Demgegenüber lässt sich für separate Vor- und Endverstärker nur argumentieren, dass die Spezialisierung auf Vor- beziehungsweise Endverstärkung letztlich doch bei den jeweiligen Komponenten noch mehr konstruktiven Aufwand gestattet und daher klanglich noch höher hinaus führen kann sowie mit dem freilich sehr reizvollen Aspekt ultimativer Leistung. Wenn es dabei allerdings vordergründig um die Fähigkeit geht, auch leistungshungrige Lautsprecher wirklich problemlos anzutreiben, können am SAM G2 Interessierte jegliche Bedenken beruhigt vergessen. Der Neue aus Bochum verdient nicht nur anhand seines Datenblatts bemessen wirklich die Bezeichnung als echtes Kraftpaket, seine unbedingte Kontrolle über die Lautsprecher ist jederzeit förmlich spürbar. Das gilt nicht nur für so dankbare Exemplare wie die überwiegend für den Hörtest eingesetzten Vienna Acoustics Beethoven Grand, sondern auch für wirkungsgradschwache, etwas ältere Modelle wie zum Beispiel meine eigenen SCM35 von ATC.

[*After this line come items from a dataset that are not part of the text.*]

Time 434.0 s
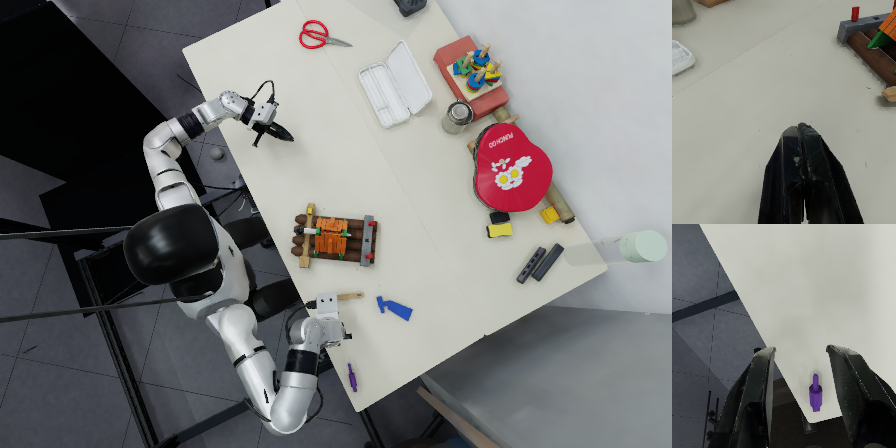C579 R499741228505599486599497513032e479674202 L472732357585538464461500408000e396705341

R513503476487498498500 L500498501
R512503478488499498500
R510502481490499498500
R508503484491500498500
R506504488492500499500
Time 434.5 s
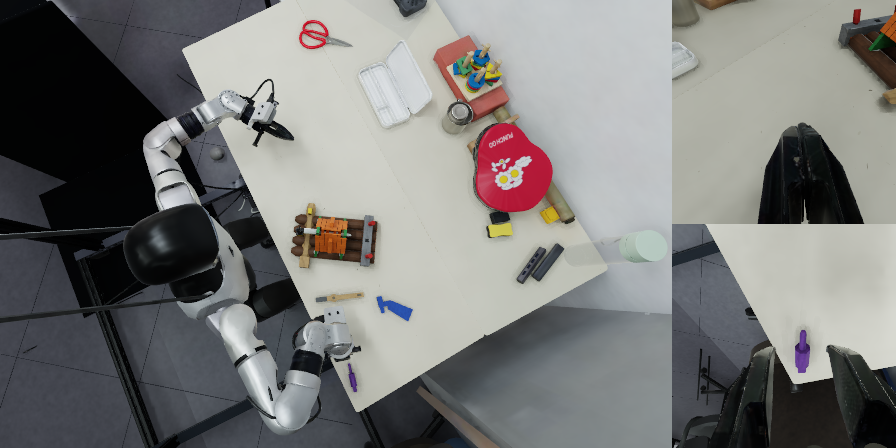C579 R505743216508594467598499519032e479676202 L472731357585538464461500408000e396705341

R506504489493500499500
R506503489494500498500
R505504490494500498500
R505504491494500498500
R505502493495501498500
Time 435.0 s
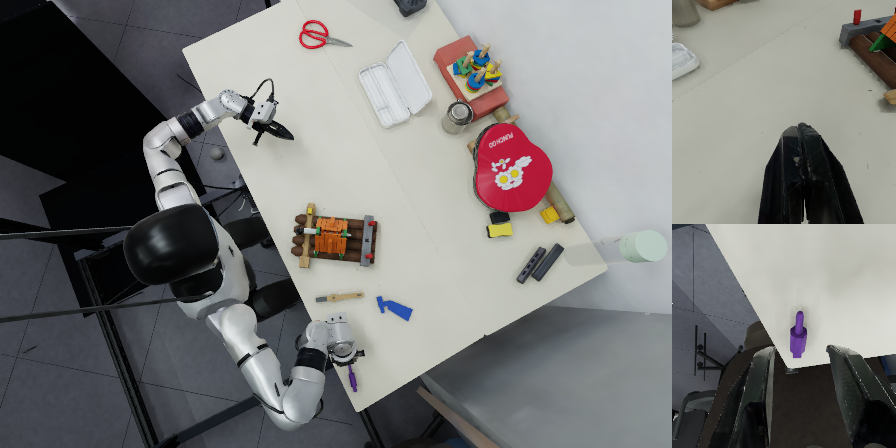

Die Verkabelung unseres Testaufbaus erfolgte durchgehend mit Audionet-Kabeln, für den Anfang des Hörtests rotiert ein acht Jahre junges Album im neuen Audionet-Referenz-CD-Player ART G3, auf das ich erst kürzlich durch den Titel „Sky Stone“ gestoßen bin: „Magnitude“ von Suria. Leider ist dieses zweite Werk des portugiesischen Progressive-Duos nur noch zu fabelhaften Preisen verfügbar, es verwöhnt jedoch mit einer gelungenen Mischung von genretypischem Minimalismus, Straight Forward-Arrangements und fantasievollen Sounds - mit Verlaub: es geht richtig ab! Und das ist auch die passendes Beschreibung für die Vorstellung, die der SAM G2 hier abliefert: Ungeheuer tieffrequente Rhythmuslines werden mit unerbittlicher Autorität entfacht, dies scheint dem SAM G2 mit solcher Leichtigkeit von der Hand zu gehen, als wären es bloß zart klingende Glöckchen. Die Basswiedergabe des SAM G2 ist eine helle Freude: knackig, außergewöhnlich tiefreichend, energisch und blitzschnell - und für einen Vollverstärker extrem potent.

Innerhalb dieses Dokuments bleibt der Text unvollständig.